Before joining Dark Horse in January of 2022, Kevin was most recently with 4D Molecular Therapeutics, an AAV-based gene therapy company where he held the positions of Senior Director of Program and Alliance Management and Vice President of Translational Medicine. During his time at 4DMT, Kevin served as the preclinical project leader for AAV based gene therapy products to treat Fabry disease and cystic fibrosis. In that capacity, he oversaw the design and execution of preclinical studies in support of those two successful IND filings. The range of other activities he participated in at the growing company included serving as a scientific subject matter expert on the cross-functional team leading the $90 million Series B fundraising round.

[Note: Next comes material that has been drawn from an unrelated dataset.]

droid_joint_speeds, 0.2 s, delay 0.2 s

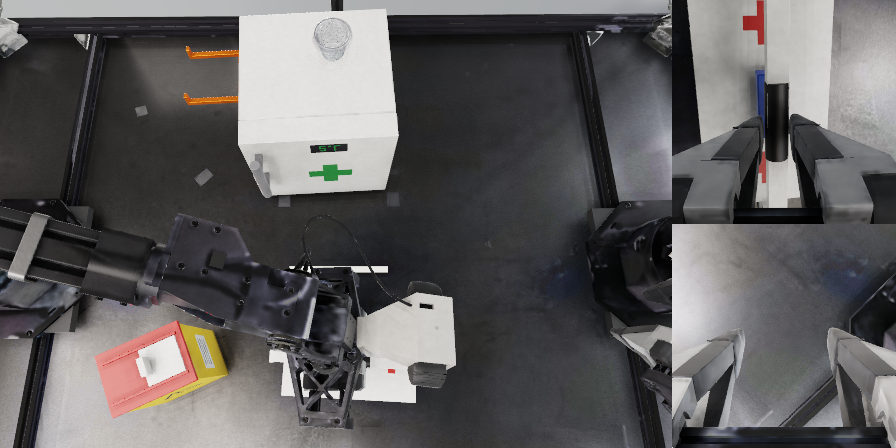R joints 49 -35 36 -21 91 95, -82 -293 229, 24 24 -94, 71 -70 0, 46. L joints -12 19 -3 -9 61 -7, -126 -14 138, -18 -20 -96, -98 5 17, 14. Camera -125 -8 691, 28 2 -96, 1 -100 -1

With DHC clients, Kevin has particularly enjoyed working with early stage companies in developing a roadmap to IND filing, including preclinical study design and regulatory strategy.
At the start of his career, Kevin was a Senior Consultant with Booz Allen Hamilton, where he leveraged his stem cell expertise in support of the company’s growing life sciences practice. Kevin subsequently spent several years working at the interface of science and public policy. He served as a science advisor to two members of the U.S. House of Representatives, working on issues that included biomedical research policy such as research funding, biosimilars and FDA regulation.
Kevin also served as a Commissioner’s Fellow at the FDA. During that time, he served as a product reviewer in the Office of Cell, Tissue, and Gene Therapies (now the Office of Therapeutic Products) in the Center for Biologics Evaluation and Research (CBER). He also led the development of the OCTGT Learn (now OTP Learn) series of educational webinars for regenerative medicine product developers.
After leaving the FDA and before coming to Dark Horse, Kevin joined the California Institute for Regenerative Medicine (CIRM) as a Science Officer and was later promoted to Senior Science Officer. In those roles, he managed a portfolio of up to $60 million of regenerative medicine products at various stages of development from preclinical and IND-enabling work up through Phase 2 clinical trials. His work spanned a wide range of disease areas, including neurologic disease, retinal disease, diabetes, and orthopedics.